Novel approach to characterize the cross-linking effect of liquid silicone rubber via cavity pressure analysis during injection molding

The processing of liquid silicone rubber (LSR) in the injection molding process to molded parts offers high economic potential due to its great scalability. Unlike the well-researched and understood injection molding process of thermoplastics, LSR still lacks basic process knowledge. The cavity pressure curve shows a completely different pattern, as the cold LSR expands strongly once placed in the hot mold due to volume dilation. During processing of LSR exothermic and irreversible cross-linking, occurs. In this work, a method is introduced to display the cross-linking reaction in the cavity pressure curve. Using a self-developed testing device and conventional differential scanning calorimetry measurements, a correlation between cross-linking and the pressure signal can be demonstrated.

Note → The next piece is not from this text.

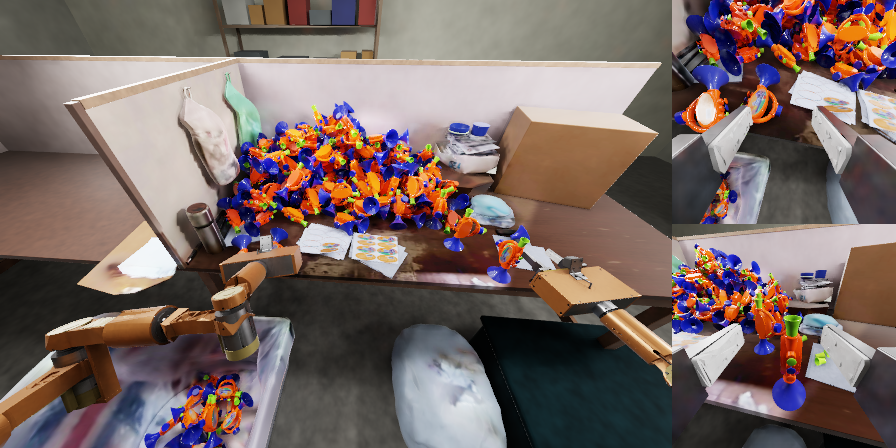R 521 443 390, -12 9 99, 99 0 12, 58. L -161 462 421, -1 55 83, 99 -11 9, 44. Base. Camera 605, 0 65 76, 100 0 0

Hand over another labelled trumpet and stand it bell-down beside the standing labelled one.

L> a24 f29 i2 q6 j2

A typical deflection is evaluated in the pressure curve by differentiating, which is attributed to the cross-linking. The relationships established are confirmed by pressure measurements in the mold during the processing of LSR in the injection molding process. The knowledge gained contributes to a better understanding of the process, helps to optimize existing processes and save resources. Existing cavity-pressure-measuring-systems are to be supplemented by an evaluation logic and thus, in addition to cycle time optimization, process variations are to be detected, energy consumption optimized and quality ensured and verified.